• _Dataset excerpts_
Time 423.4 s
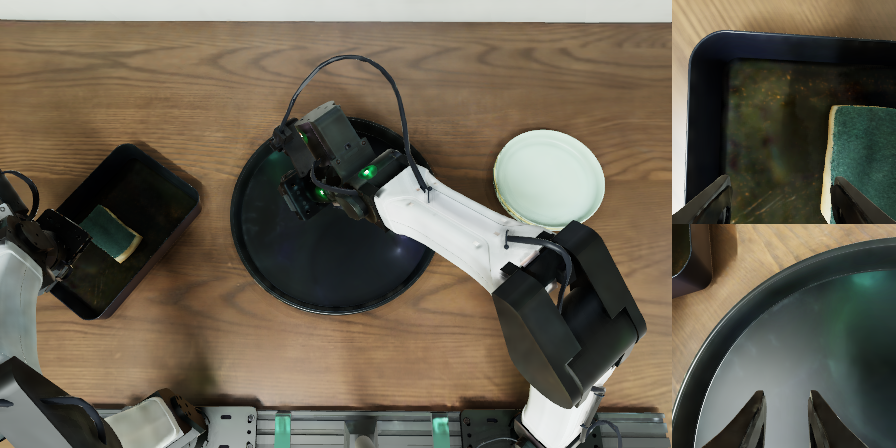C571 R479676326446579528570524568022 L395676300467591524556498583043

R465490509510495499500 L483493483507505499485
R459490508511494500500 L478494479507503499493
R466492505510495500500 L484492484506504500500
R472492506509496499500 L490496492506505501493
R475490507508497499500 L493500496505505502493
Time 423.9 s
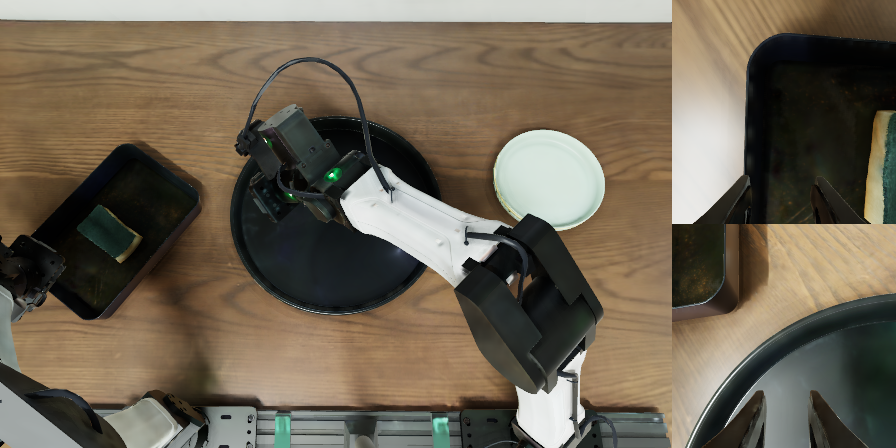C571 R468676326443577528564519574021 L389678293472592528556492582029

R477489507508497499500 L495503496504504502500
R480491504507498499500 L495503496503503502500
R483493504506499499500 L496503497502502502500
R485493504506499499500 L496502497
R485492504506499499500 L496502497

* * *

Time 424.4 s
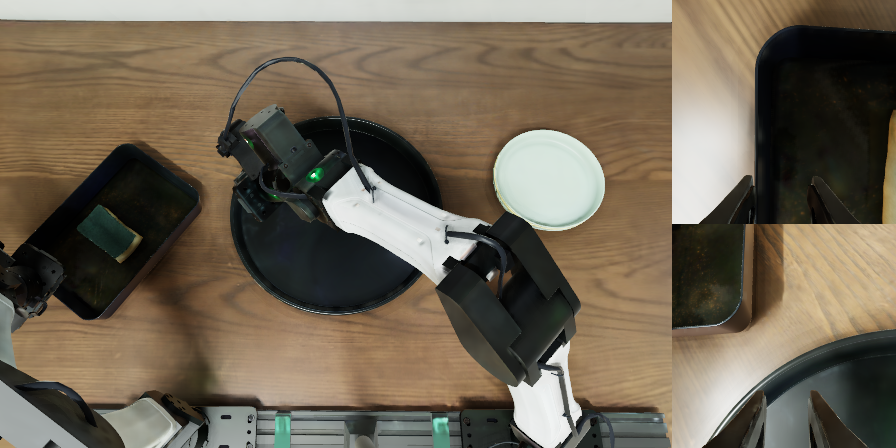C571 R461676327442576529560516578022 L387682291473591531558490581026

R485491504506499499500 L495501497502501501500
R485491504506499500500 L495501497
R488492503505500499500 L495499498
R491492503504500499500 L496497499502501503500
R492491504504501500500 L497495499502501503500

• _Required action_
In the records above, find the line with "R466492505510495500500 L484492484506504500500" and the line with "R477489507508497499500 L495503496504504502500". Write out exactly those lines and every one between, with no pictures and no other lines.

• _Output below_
R466492505510495500500 L484492484506504500500
R472492506509496499500 L490496492506505501493
R475490507508497499500 L493500496505505502493
Time 423.9 s
C571 R468676326443577528564519574021 L389678293472592528556492582029

R477489507508497499500 L495503496504504502500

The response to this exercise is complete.